Illustration of a red haired manIllustration of a red haired man

Matt Bidewell

Cognitive and Cyclical Complexity

Combating Complexity within Software Engineering teams

I’ve had some time to reflect on the past two years of projects in my current role. Inheriting a large and complex codebase and then being given the space and time to rewrite and simplify it made me think deeply about the complexities surrounding the legacy code. I considered why it was written the way it was, what thought processes were involved in designing and producing the features, and how it was maintained.

Most of us have experienced something similar, and we have many solutions for this. We write RFCs (Request For Comments) for massive changes and ADRs (Architectural Decision Records) to justify architectural choices. These are high-level ways we collectively work together to simplify solutions. However, sometimes individual engineers add complexity at the code level.

This is probably not going to be a shock to you, but software engineers have an ego problem. We love to create complex solutions to problems. It makes us feel validated and vindicated. It's a plague within our industry, one that ruins the survivability and extendability of the products we create.

The problem is bigger than just our egos, though. Long-standing team members generate a perfect storm for creating unnecessary complexity. We get into an environment that's comfortable and one where we’re knowledgeable about the problem space we own. As a result, unneeded complexity rises in the code we write. Why don’t we see it? We do, but we allow it because we own it.
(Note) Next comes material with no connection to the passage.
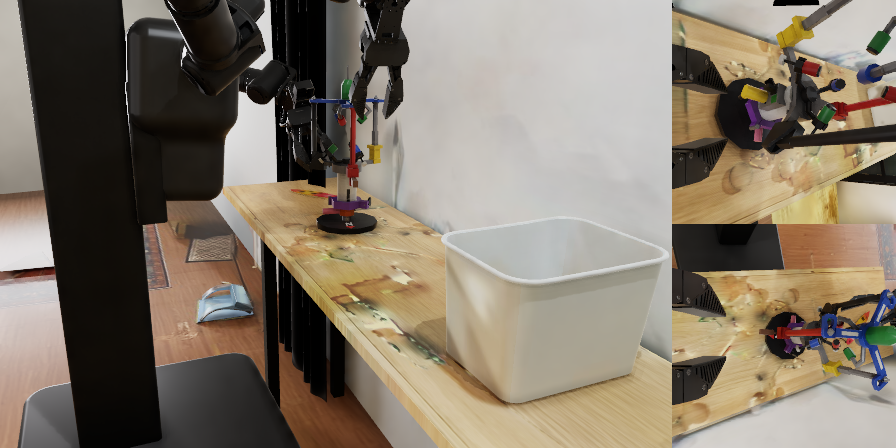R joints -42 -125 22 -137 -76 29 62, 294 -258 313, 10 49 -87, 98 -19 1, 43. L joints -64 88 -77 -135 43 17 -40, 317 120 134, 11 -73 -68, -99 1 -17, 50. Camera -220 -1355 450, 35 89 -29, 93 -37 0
But then you leave, your colleagues leave, and a new team arrives. They need to decode what and why you did what you did, and you’ve left behind the ADRs and the RFCs. You’ve got comments in the code; that’s enough, right? No. What about the code itself? How complex did you leave that?

Introducing Cyclomatic Complexity. Thomas J. McCabe, Sr. in 1976 devised a metric to measure complexity and invented Cyclomatic Complexity, quantifying a program’s complexity by counting the possible paths the code can take. A function that has more paths is considered more complex.
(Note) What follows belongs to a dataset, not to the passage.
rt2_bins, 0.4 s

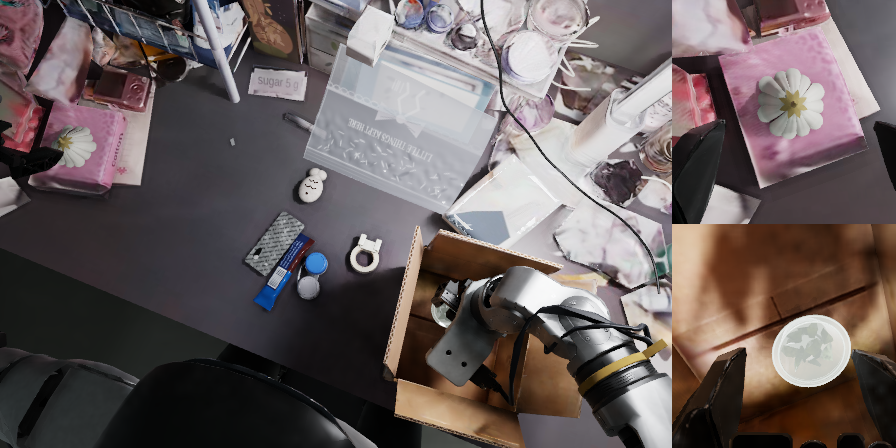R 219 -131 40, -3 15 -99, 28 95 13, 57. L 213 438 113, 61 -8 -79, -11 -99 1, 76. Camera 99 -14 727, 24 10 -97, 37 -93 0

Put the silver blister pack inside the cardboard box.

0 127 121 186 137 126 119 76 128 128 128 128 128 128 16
function fakeComplexCode(x) {
    if (true) {
        return x; // 1st path
    } else if (false) {
        return x + 1; // 2nd path
    } else {
        return 4; // 3rd path
    }
}

“So we just count the paths as we review? Surely not”

No, there are static analysis tools that can calculate the complexity. ESLint, for example, has a complexity rule in its toolbox.

Apply the following rule setup in ESLint on the previous function, and we end up with a complexity rating of 3, which will result in an ESLint error in our code. We can catch this in our IDE, explicitly in our CI/CD pipeline, and then you’re either justifying why you disabled it in your code review or proactively seeking ways to make your code simpler.

{
   "complexity": ["error", { "max": 2 }]
}

SonarSource then concluded that Cyclomatic Complexity could be improved. They created Cognitive Complexity, extending Thomas J. McCabe, Sr.'s initial idea, stating that:

“…[Cyclomatic Complexity] is not a satisfactory measure of understandability. This is because methods with equal Cyclomatic Complexity do not necessarily present equal difficulty to the maintainer, leading to a sense that the measurement ‘cries wolf’ by over-valuing some structures while under-valuing others.

Source: SonarSource whitepaper on cognitive complexity

Instead, this new algorithm takes a different approach, declaring that the cognitive load for things like switch implementations is a fixed rate of 1 instead of each individual case being +1.

Nested code also gains a +1 for each level of nesting.

function scary(arr) {
    if (condition1) {                    // +1 = total 1
        for (const a of arr) {           // +2 (+1 for nesting) = total 3
            while (something) {           // +3 (+2 for nesting twice) = total 6
                // ...
            }
        }
    }
} // complexity 6

Does ESLint come with this as a rule? No, it doesn't, but SonarSource has published their own ESLint plugin, which includes these rules.

You can also find linters for the following languages:

Note: I can only vouch for the SonarSource and GoCognit implementations.

In conclusion, make a conscious effort to reduce the cognitive load for future engineers. Do it today in your codebase so decision-making tomorrow can be easier. Also, remember that nesting code can make your code complex very quickly, so try to avoid it!